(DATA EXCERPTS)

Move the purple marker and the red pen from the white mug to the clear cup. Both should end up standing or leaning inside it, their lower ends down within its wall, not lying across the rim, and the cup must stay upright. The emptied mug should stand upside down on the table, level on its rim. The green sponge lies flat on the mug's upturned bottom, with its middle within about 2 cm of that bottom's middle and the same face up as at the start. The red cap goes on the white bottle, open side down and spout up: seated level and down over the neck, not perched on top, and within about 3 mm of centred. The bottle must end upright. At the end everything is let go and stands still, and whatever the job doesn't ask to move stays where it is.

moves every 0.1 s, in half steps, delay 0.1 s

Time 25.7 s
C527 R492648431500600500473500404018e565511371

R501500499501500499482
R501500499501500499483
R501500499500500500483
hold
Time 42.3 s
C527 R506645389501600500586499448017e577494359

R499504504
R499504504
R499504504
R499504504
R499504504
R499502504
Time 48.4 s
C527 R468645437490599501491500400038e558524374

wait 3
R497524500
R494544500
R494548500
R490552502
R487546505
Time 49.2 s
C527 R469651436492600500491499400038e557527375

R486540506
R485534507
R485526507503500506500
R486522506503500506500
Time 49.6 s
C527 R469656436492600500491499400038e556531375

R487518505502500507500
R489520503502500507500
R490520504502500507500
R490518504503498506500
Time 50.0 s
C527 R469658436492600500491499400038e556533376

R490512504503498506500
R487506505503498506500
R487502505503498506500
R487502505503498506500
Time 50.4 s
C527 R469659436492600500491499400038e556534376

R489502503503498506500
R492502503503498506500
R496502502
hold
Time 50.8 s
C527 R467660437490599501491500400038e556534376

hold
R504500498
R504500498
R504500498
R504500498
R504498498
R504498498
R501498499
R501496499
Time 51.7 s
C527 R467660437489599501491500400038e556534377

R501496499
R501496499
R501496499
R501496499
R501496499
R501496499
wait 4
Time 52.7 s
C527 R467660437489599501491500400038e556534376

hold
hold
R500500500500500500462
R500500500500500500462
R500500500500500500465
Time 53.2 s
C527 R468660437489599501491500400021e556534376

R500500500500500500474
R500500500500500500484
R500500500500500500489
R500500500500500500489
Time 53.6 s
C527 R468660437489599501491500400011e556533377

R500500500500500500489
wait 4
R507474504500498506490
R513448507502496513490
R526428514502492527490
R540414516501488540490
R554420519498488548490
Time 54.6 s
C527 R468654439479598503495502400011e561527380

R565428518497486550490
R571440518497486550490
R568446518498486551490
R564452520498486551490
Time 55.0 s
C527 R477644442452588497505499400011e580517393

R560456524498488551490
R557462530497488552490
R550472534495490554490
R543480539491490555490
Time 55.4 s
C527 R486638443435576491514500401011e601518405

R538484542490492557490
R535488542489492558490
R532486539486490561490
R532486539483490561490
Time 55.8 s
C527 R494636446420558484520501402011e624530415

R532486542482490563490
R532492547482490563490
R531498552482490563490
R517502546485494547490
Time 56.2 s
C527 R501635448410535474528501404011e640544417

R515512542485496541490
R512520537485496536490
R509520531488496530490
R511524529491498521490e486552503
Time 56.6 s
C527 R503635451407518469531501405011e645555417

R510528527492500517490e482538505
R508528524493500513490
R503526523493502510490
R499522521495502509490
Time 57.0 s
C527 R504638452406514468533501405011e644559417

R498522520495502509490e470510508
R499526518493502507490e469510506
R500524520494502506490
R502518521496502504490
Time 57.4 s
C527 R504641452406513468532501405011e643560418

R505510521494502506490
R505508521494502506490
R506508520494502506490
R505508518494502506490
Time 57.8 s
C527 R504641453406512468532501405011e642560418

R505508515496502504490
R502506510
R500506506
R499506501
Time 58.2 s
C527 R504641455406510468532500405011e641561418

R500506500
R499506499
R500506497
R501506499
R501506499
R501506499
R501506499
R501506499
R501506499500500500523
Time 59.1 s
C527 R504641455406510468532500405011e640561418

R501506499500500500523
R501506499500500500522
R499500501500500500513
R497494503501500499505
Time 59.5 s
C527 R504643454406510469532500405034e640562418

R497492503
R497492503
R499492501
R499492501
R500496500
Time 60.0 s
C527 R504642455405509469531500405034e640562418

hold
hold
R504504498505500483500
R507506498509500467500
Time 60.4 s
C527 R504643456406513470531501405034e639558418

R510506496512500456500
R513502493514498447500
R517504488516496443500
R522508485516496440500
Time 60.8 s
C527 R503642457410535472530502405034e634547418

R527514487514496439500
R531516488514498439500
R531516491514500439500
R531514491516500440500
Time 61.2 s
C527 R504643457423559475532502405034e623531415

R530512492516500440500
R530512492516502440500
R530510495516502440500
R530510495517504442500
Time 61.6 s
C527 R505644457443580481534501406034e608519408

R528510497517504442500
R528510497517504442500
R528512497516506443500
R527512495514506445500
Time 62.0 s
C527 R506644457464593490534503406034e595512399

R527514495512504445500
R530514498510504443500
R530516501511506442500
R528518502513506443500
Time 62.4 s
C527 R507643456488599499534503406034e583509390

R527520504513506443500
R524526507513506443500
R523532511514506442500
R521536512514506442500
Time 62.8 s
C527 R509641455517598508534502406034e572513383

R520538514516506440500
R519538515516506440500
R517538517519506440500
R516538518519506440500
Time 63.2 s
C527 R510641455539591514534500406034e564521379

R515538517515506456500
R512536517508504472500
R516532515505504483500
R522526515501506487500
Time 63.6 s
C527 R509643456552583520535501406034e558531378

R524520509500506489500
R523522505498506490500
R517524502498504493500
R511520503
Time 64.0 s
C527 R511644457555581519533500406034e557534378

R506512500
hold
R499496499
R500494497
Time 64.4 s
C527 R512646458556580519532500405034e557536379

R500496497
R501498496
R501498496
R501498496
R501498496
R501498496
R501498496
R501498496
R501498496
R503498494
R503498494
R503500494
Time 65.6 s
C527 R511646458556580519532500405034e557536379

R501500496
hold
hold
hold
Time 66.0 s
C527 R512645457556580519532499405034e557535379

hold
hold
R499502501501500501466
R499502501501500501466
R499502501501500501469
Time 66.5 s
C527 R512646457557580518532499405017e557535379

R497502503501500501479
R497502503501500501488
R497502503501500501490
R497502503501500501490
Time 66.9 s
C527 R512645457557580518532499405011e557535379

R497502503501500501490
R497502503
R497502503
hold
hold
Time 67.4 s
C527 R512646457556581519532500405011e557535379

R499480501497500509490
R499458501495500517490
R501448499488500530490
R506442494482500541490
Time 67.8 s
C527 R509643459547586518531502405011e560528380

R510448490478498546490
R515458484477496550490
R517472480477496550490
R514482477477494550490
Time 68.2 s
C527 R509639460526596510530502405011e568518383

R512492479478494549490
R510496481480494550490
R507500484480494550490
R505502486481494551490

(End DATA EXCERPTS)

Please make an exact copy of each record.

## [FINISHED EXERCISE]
Move the purple marker and the red pen from the white mug to the clear cup. Both should end up standing or leaning inside it, their lower ends down within its wall, not lying across the rim, and the cup must stay upright. The emptied mug should stand upside down on the table, level on its rim. The green sponge lies flat on the mug's upturned bottom, with its middle within about 2 cm of that bottom's middle and the same face up as at the start. The red cap goes on the white bottle, open side down and spout up: seated level and down over the neck, not perched on top, and within about 3 mm of centred. The bottle must end upright. At the end everything is let go and stands still, and whatever the job doesn't ask to move stays where it is.

moves every 0.1 s, in half steps, delay 0.1 s

Time 25.7 s
C527 R492648431500600500473500404018e565511371

R501500499501500499482
R501500499501500499483
R501500499500500500483
hold
Time 42.3 s
C527 R506645389501600500586499448017e577494359

R499504504
R499504504
R499504504
R499504504
R499504504
R499502504
Time 48.4 s
C527 R468645437490599501491500400038e558524374

wait 3
R497524500
R494544500
R494548500
R490552502
R487546505
Time 49.2 s
C527 R469651436492600500491499400038e557527375

R486540506
R485534507
R485526507503500506500
R486522506503500506500
Time 49.6 s
C527 R469656436492600500491499400038e556531375

R487518505502500507500
R489520503502500507500
R490520504502500507500
R490518504503498506500
Time 50.0 s
C527 R469658436492600500491499400038e556533376

R490512504503498506500
R487506505503498506500
R487502505503498506500
R487502505503498506500
Time 50.4 s
C527 R469659436492600500491499400038e556534376

R489502503503498506500
R492502503503498506500
R496502502
hold
Time 50.8 s
C527 R467660437490599501491500400038e556534376

hold
R504500498
R504500498
R504500498
R504500498
R504498498
R504498498
R501498499
R501496499
Time 51.7 s
C527 R467660437489599501491500400038e556534377

R501496499
R501496499
R501496499
R501496499
R501496499
R501496499
wait 4
Time 52.7 s
C527 R467660437489599501491500400038e556534376

hold
hold
R500500500500500500462
R500500500500500500462
R500500500500500500465
Time 53.2 s
C527 R468660437489599501491500400021e556534376

R500500500500500500474
R500500500500500500484
R500500500500500500489
R500500500500500500489
Time 53.6 s
C527 R468660437489599501491500400011e556533377

R500500500500500500489
wait 4
R507474504500498506490
R513448507502496513490
R526428514502492527490
R540414516501488540490
R554420519498488548490
Time 54.6 s
C527 R468654439479598503495502400011e561527380

R565428518497486550490
R571440518497486550490
R568446518498486551490
R564452520498486551490
Time 55.0 s
C527 R477644442452588497505499400011e580517393

R560456524498488551490
R557462530497488552490
R550472534495490554490
R543480539491490555490
Time 55.4 s
C527 R486638443435576491514500401011e601518405

R538484542490492557490
R535488542489492558490
R532486539486490561490
R532486539483490561490
Time 55.8 s
C527 R494636446420558484520501402011e624530415

R532486542482490563490
R532492547482490563490
R531498552482490563490
R517502546485494547490
Time 56.2 s
C527 R501635448410535474528501404011e640544417

R515512542485496541490
R512520537485496536490
R509520531488496530490
R511524529491498521490e486552503
Time 56.6 s
C527 R503635451407518469531501405011e645555417

R510528527492500517490e482538505
R508528524493500513490
R503526523493502510490
R499522521495502509490
Time 57.0 s
C527 R504638452406514468533501405011e644559417

R498522520495502509490e470510508
R499526518493502507490e469510506
R500524520494502506490
R502518521496502504490
Time 57.4 s
C527 R504641452406513468532501405011e643560418

R505510521494502506490
R505508521494502506490
R506508520494502506490
R505508518494502506490
Time 57.8 s
C527 R504641453406512468532501405011e642560418

R505508515496502504490
R502506510
R500506506
R499506501
Time 58.2 s
C527 R504641455406510468532500405011e641561418

R500506500
R499506499
R500506497
R501506499
R501506499
R501506499
R501506499
R501506499
R501506499500500500523
Time 59.1 s
C527 R504641455406510468532500405011e640561418

R501506499500500500523
R501506499500500500522
R499500501500500500513
R497494503501500499505
Time 59.5 s
C527 R504643454406510469532500405034e640562418

R497492503
R497492503
R499492501
R499492501
R500496500
Time 60.0 s
C527 R504642455405509469531500405034e640562418

hold
hold
R504504498505500483500
R507506498509500467500
Time 60.4 s
C527 R504643456406513470531501405034e639558418

R510506496512500456500
R513502493514498447500
R517504488516496443500
R522508485516496440500
Time 60.8 s
C527 R503642457410535472530502405034e634547418

R527514487514496439500
R531516488514498439500
R531516491514500439500
R531514491516500440500
Time 61.2 s
C527 R504643457423559475532502405034e623531415

R530512492516500440500
R530512492516502440500
R530510495516502440500
R530510495517504442500
Time 61.6 s
C527 R505644457443580481534501406034e608519408

R528510497517504442500
R528510497517504442500
R528512497516506443500
R527512495514506445500
Time 62.0 s
C527 R506644457464593490534503406034e595512399

R527514495512504445500
R530514498510504443500
R530516501511506442500
R528518502513506443500
Time 62.4 s
C527 R507643456488599499534503406034e583509390

R527520504513506443500
R524526507513506443500
R523532511514506442500
R521536512514506442500
Time 62.8 s
C527 R509641455517598508534502406034e572513383

R520538514516506440500
R519538515516506440500
R517538517519506440500
R516538518519506440500
Time 63.2 s
C527 R510641455539591514534500406034e564521379

R515538517515506456500
R512536517508504472500
R516532515505504483500
R522526515501506487500
Time 63.6 s
C527 R509643456552583520535501406034e558531378

R524520509500506489500
R523522505498506490500
R517524502498504493500
R511520503
Time 64.0 s
C527 R511644457555581519533500406034e557534378

R506512500
hold
R499496499
R500494497
Time 64.4 s
C527 R512646458556580519532500405034e557536379

R500496497
R501498496
R501498496
R501498496
R501498496
R501498496
R501498496
R501498496
R501498496
R503498494
R503498494
R503500494
Time 65.6 s
C527 R511646458556580519532500405034e557536379

R501500496
hold
hold
hold
Time 66.0 s
C527 R512645457556580519532499405034e557535379

hold
hold
R499502501501500501466
R499502501501500501466
R499502501501500501469
Time 66.5 s
C527 R512646457557580518532499405017e557535379

R497502503501500501479
R497502503501500501488
R497502503501500501490
R497502503501500501490
Time 66.9 s
C527 R512645457557580518532499405011e557535379

R497502503501500501490
R497502503
R497502503
hold
hold
Time 67.4 s
C527 R512646457556581519532500405011e557535379

R499480501497500509490
R499458501495500517490
R501448499488500530490
R506442494482500541490
Time 67.8 s
C527 R509643459547586518531502405011e560528380

R510448490478498546490
R515458484477496550490
R517472480477496550490
R514482477477494550490
Time 68.2 s
C527 R509639460526596510530502405011e568518383

R512492479478494549490
R510496481480494550490
R507500484480494550490
R505502486481494551490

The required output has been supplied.